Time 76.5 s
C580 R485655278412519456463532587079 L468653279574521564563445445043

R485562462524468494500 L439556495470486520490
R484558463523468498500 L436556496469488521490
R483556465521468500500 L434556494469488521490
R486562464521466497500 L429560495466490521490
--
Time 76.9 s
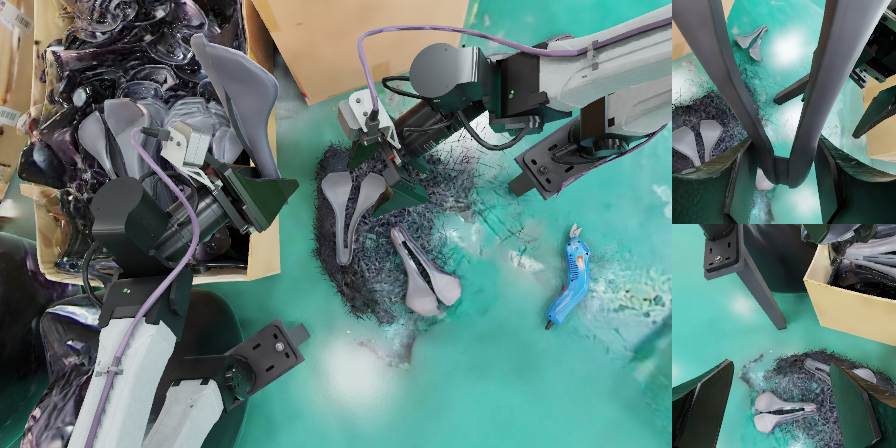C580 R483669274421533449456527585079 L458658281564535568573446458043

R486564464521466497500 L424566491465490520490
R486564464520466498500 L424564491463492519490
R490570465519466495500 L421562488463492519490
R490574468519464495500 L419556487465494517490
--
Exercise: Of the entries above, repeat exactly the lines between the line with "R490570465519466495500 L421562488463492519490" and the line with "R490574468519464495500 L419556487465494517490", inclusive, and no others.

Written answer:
R490570465519466495500 L421562488463492519490
R490574468519464495500 L419556487465494517490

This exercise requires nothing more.